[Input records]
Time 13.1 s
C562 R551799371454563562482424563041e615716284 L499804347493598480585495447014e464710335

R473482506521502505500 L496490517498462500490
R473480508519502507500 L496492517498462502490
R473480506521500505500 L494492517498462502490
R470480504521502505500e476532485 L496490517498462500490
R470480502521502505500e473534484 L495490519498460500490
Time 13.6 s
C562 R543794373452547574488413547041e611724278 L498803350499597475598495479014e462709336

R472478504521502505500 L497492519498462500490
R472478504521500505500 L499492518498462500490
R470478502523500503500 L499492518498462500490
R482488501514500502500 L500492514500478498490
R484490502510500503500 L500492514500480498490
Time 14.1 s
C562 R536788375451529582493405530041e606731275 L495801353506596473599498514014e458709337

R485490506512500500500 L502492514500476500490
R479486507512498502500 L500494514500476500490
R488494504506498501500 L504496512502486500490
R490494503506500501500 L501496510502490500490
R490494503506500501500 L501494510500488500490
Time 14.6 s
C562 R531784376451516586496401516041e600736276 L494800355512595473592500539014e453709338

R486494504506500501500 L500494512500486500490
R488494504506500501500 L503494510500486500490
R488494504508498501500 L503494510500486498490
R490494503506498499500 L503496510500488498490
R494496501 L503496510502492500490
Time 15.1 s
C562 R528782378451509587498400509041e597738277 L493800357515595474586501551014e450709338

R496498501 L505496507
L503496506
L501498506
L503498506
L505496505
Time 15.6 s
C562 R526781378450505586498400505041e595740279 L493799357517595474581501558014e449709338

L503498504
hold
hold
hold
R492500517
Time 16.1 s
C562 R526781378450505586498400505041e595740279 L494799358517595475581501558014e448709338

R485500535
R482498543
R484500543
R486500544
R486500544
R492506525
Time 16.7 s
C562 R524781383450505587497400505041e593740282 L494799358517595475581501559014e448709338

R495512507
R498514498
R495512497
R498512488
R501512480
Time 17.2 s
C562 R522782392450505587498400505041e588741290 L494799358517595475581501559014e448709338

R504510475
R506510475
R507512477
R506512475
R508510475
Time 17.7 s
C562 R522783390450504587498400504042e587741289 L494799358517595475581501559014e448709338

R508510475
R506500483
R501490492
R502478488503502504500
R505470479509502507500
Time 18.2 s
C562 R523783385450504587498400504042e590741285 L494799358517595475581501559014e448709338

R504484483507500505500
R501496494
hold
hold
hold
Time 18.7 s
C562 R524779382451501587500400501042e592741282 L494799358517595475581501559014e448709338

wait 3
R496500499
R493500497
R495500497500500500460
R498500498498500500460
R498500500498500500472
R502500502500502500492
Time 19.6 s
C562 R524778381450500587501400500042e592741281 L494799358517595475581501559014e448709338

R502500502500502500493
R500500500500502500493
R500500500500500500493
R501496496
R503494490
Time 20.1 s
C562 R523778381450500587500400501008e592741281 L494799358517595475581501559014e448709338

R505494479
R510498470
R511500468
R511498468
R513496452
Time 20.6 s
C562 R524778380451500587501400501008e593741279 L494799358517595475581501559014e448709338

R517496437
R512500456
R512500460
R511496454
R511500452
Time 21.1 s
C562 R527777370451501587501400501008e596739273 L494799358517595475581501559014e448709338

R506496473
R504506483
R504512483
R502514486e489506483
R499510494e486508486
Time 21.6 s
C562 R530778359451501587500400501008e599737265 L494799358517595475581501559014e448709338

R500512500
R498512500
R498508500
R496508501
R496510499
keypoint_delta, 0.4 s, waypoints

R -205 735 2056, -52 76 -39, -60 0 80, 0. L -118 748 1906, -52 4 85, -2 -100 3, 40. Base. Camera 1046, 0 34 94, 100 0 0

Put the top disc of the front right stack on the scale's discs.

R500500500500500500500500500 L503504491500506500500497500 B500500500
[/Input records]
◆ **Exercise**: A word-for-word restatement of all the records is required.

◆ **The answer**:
Time 13.1 s
C562 R551799371454563562482424563041e615716284 L499804347493598480585495447014e464710335

R473482506521502505500 L496490517498462500490
R473480508519502507500 L496492517498462502490
R473480506521500505500 L494492517498462502490
R470480504521502505500e476532485 L496490517498462500490
R470480502521502505500e473534484 L495490519498460500490
Time 13.6 s
C562 R543794373452547574488413547041e611724278 L498803350499597475598495479014e462709336

R472478504521502505500 L497492519498462500490
R472478504521500505500 L499492518498462500490
R470478502523500503500 L499492518498462500490
R482488501514500502500 L500492514500478498490
R484490502510500503500 L500492514500480498490
Time 14.1 s
C562 R536788375451529582493405530041e606731275 L495801353506596473599498514014e458709337

R485490506512500500500 L502492514500476500490
R479486507512498502500 L500494514500476500490
R488494504506498501500 L504496512502486500490
R490494503506500501500 L501496510502490500490
R490494503506500501500 L501494510500488500490
Time 14.6 s
C562 R531784376451516586496401516041e600736276 L494800355512595473592500539014e453709338

R486494504506500501500 L500494512500486500490
R488494504506500501500 L503494510500486500490
R488494504508498501500 L503494510500486498490
R490494503506498499500 L503496510500488498490
R494496501 L503496510502492500490
Time 15.1 s
C562 R528782378451509587498400509041e597738277 L493800357515595474586501551014e450709338

R496498501 L505496507
L503496506
L501498506
L503498506
L505496505
Time 15.6 s
C562 R526781378450505586498400505041e595740279 L493799357517595474581501558014e449709338

L503498504
hold
hold
hold
R492500517
Time 16.1 s
C562 R526781378450505586498400505041e595740279 L494799358517595475581501558014e448709338

R485500535
R482498543
R484500543
R486500544
R486500544
R492506525
Time 16.7 s
C562 R524781383450505587497400505041e593740282 L494799358517595475581501559014e448709338

R495512507
R498514498
R495512497
R498512488
R501512480
Time 17.2 s
C562 R522782392450505587498400505041e588741290 L494799358517595475581501559014e448709338

R504510475
R506510475
R507512477
R506512475
R508510475
Time 17.7 s
C562 R522783390450504587498400504042e587741289 L494799358517595475581501559014e448709338

R508510475
R506500483
R501490492
R502478488503502504500
R505470479509502507500
Time 18.2 s
C562 R523783385450504587498400504042e590741285 L494799358517595475581501559014e448709338

R504484483507500505500
R501496494
hold
hold
hold
Time 18.7 s
C562 R524779382451501587500400501042e592741282 L494799358517595475581501559014e448709338

wait 3
R496500499
R493500497
R495500497500500500460
R498500498498500500460
R498500500498500500472
R502500502500502500492
Time 19.6 s
C562 R524778381450500587501400500042e592741281 L494799358517595475581501559014e448709338

R502500502500502500493
R500500500500502500493
R500500500500500500493
R501496496
R503494490
Time 20.1 s
C562 R523778381450500587500400501008e592741281 L494799358517595475581501559014e448709338

R505494479
R510498470
R511500468
R511498468
R513496452
Time 20.6 s
C562 R524778380451500587501400501008e593741279 L494799358517595475581501559014e448709338

R517496437
R512500456
R512500460
R511496454
R511500452
Time 21.1 s
C562 R527777370451501587501400501008e596739273 L494799358517595475581501559014e448709338

R506496473
R504506483
R504512483
R502514486e489506483
R499510494e486508486
Time 21.6 s
C562 R530778359451501587500400501008e599737265 L494799358517595475581501559014e448709338

R500512500
R498512500
R498508500
R496508501
R496510499
keypoint_delta, 0.4 s, waypoints

R -205 735 2056, -52 76 -39, -60 0 80, 0. L -118 748 1906, -52 4 85, -2 -100 3, 40. Base. Camera 1046, 0 34 94, 100 0 0

Put the top disc of the front right stack on the scale's discs.

R500500500500500500500500500 L503504491500506500500497500 B500500500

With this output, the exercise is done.